Friday 15 January 2010

Daybreakers



Daybreakers

Slotting into the end-of-the-world zeitgeist that has built up with the renewed interest in the latest installments of two popular 70s genres, the disaster movie and zombie movie, Daybreakers performs the coup of covering both the tail end of the human race and the collapse of those responsible - in 2019 a vampire infection has spread so rapidly that they now comprise 95% of the population of Earth, with the last few humans hunted down in order to be farmed for blood.
Opening with a suicide scene where a young girl leaves a note and waits in the garden for sunrise, only to burst into flame, we than have sections of the note highlighted - frustrations at never growing up - then into the titles. This involves snippets of headlines and news broadcasts that fill in the back story. It seems a bat is responsible for kick-starting the infection in humans, and now vampires have become so numerous that blood supplies are running dangerously low and they are desperately trying to create a synthetic substitute.
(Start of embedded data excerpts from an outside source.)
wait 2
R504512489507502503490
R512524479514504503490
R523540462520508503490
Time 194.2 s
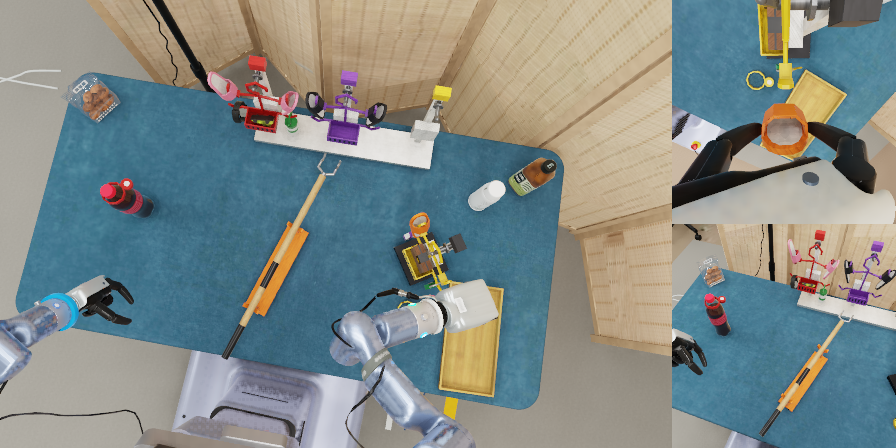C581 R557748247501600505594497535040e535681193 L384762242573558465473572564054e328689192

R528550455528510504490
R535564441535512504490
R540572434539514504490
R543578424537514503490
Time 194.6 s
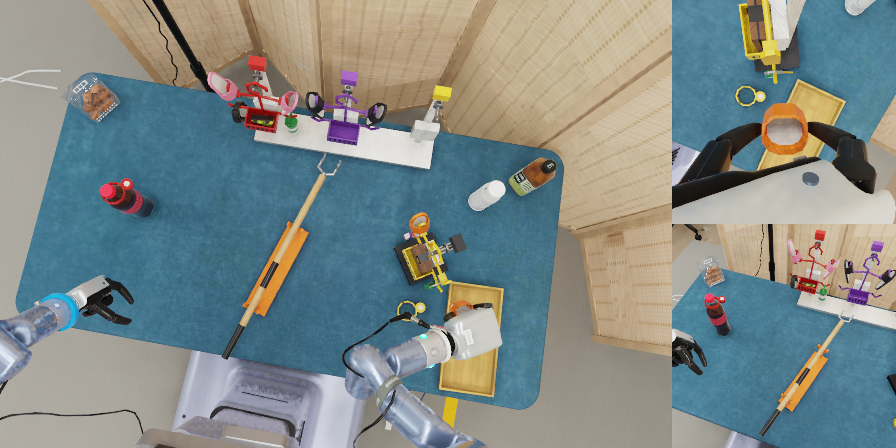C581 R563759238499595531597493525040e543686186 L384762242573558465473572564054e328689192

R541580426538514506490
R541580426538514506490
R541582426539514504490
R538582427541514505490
The effort to create a new world adapted for vampires is admirable - subwalks, underground tunnels that connect buildings in cities, have been constructed so that vampires can move about during the day, and cars have modifications which block out the light and instead use cameras to feed video of the outside world in order to drive in sunlight. Smoking has enjoyed a rise in popularity, understandably as there is no health threat to the immortal undead and it provides a distraction from blood hunger as stocks dwindle, but well observed details like these also raise questions: in one scene the camera pans across a group of young vamps hanging out in what appears to be some sort of school uniform, and smoking with the studied insolence of the adolescent. But now that smoking is no longer taboo, why is the act an opportunity to display teen rebellion? And more importantly the majority of the teen vamps would be in their twenties by now seeing as the infection began a decade before - why carry on the teen act? Of course there is the possibility that vestigial social conventions still cling on, but it doesn't explain where the tobacco comes from - who grows it and how? If it's produced in indoor greenhouses how is photosynthesis achieved without killing the vampires?
Happily the film isn't chock full of such inconsistencies and within the horror genre Daybreakers does a pretty thorough job at creating a believable world, to the extent that you would pick up on niggles such as the cigarettes rather than just dismiss the whole thing as rubbish.
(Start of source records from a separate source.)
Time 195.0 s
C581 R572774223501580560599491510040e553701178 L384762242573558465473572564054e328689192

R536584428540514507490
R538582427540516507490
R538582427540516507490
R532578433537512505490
The themes underlying the film aren't exactly subtle; the baddies aren't just vampires, but represented by the corporation that farms blood and researches a substitute, and its CEO played by Sam Neill, whose fake fangs seem a little ill-fitting compared to the rest of the cast. Then you have the military industrial complex  in the form of the vampire army which hunts humans in daylight with tricked out humvees, full body anti-sunlight armour and automatic tranquiliser rifles. Further social commentary comes from the juxtaposition of the slick, suited vamps, living in fancy minimalist boxes in the city, whilst the human survivors clad in check shirts and blue jeans hole up in the countryside, setting out to rescue other survivors around the country in convoys of pickups and mobile homes.
Within vampire society itself the danger of blood famine isn't just starvation - it seems that if vampires go without human blood for too long they start to devolve into mindless, bestial creatures, taking on an appearance more bat than human and quite willing to attack other vampires in a lust for blood.

Amidst all of this is Ethan Hawke, head haematologist at Neill's company and in charge of blood substitute research, motivated not only to save vampirekind but out of regret that humans have become an endangered species. His chance encounter with a small band of survivors leads to him gaining their trust and being invited to their sanctuary in order to work on a cure that may have been discovered.
There's clearly a lot going on, but Daybreakers also manages to be particularly bloodthirsty, even for a vampire movie, with scenes of feeding, dismemberment and decapitation that wouldn't look out of place in a typical zombie flick, and even full-on gory bodily explosions. The cast do well, with Ethan Hawke in drippy mode as the vampire with a conscious, Sam Neill as the oily, reptilian arch capitalist who constantly pushes the bottom line (it seems that a decade of vampirism hasn't led to bloodlust overtaking consumer greed as the primary driving force) and Willem Dafoe, whose striking, sunken face perfectly fits someone supposed to be an ex-vampire, as well as the character who provides the main source of comic relief "Are we safe?" "As humans in a world of vampires we're about as safe as a five dollar whore".

After a resurgence in the vampire flick in 2009, thanks to the success of the Twilight films, it seems odd that Daybreakers has been released so far adrift, especially as at this time of year it is up against all of the last minute Oscar hopefuls. However, this distance surely works in its favour and helps it stand out, kick-starting 2010 and giving hope that this may be another good year for mainstream horror with the remakes of Romero's The Crazies and the Wolf Man both due shortly.

Not perfect, no, after all there must be a new slant to vampires in order to differentiate from the usual default of paler skin and shit contacts (look at Blade 2 for instance) that doesn't involve them having glittery fucking skin, but there are interesting ideas that are executed well enough that raise this above the average.